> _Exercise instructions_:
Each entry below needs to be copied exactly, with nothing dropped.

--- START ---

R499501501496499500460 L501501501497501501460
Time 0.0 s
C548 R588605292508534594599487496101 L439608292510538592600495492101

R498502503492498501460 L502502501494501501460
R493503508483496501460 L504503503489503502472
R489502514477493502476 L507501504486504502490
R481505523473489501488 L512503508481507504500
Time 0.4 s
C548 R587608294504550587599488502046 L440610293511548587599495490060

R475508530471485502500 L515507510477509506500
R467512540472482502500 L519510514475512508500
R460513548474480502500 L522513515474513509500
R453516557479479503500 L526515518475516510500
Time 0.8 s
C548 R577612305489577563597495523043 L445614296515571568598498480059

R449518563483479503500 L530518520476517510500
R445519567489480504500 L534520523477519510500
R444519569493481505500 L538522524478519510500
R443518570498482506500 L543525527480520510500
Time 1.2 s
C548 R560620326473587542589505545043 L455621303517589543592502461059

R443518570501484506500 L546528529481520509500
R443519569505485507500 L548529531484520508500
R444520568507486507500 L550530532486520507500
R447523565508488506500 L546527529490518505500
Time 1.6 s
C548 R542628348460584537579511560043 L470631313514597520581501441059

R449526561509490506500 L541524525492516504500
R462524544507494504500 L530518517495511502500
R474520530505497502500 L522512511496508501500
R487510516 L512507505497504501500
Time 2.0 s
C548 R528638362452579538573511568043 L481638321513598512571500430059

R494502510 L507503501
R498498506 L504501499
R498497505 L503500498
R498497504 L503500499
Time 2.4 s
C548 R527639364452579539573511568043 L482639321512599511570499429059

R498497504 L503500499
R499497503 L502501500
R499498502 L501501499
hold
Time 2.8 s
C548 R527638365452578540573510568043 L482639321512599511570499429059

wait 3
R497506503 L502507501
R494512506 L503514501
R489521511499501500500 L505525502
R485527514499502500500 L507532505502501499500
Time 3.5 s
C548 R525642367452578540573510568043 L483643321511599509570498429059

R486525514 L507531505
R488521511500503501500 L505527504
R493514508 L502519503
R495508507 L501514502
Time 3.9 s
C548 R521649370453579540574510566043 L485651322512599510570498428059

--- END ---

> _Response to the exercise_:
R499501501496499500460 L501501501497501501460
Time 0.0 s
C548 R588605292508534594599487496101 L439608292510538592600495492101

R498502503492498501460 L502502501494501501460
R493503508483496501460 L504503503489503502472
R489502514477493502476 L507501504486504502490
R481505523473489501488 L512503508481507504500
Time 0.4 s
C548 R587608294504550587599488502046 L440610293511548587599495490060

R475508530471485502500 L515507510477509506500
R467512540472482502500 L519510514475512508500
R460513548474480502500 L522513515474513509500
R453516557479479503500 L526515518475516510500
Time 0.8 s
C548 R577612305489577563597495523043 L445614296515571568598498480059

R449518563483479503500 L530518520476517510500
R445519567489480504500 L534520523477519510500
R444519569493481505500 L538522524478519510500
R443518570498482506500 L543525527480520510500
Time 1.2 s
C548 R560620326473587542589505545043 L455621303517589543592502461059

R443518570501484506500 L546528529481520509500
R443519569505485507500 L548529531484520508500
R444520568507486507500 L550530532486520507500
R447523565508488506500 L546527529490518505500
Time 1.6 s
C548 R542628348460584537579511560043 L470631313514597520581501441059

R449526561509490506500 L541524525492516504500
R462524544507494504500 L530518517495511502500
R474520530505497502500 L522512511496508501500
R487510516 L512507505497504501500
Time 2.0 s
C548 R528638362452579538573511568043 L481638321513598512571500430059

R494502510 L507503501
R498498506 L504501499
R498497505 L503500498
R498497504 L503500499
Time 2.4 s
C548 R527639364452579539573511568043 L482639321512599511570499429059

R498497504 L503500499
R499497503 L502501500
R499498502 L501501499
hold
Time 2.8 s
C548 R527638365452578540573510568043 L482639321512599511570499429059

wait 3
R497506503 L502507501
R494512506 L503514501
R489521511499501500500 L505525502
R485527514499502500500 L507532505502501499500
Time 3.5 s
C548 R525642367452578540573510568043 L483643321511599509570498429059

R486525514 L507531505
R488521511500503501500 L505527504
R493514508 L502519503
R495508507 L501514502
Time 3.9 s
C548 R521649370453579540574510566043 L485651322512599510570498428059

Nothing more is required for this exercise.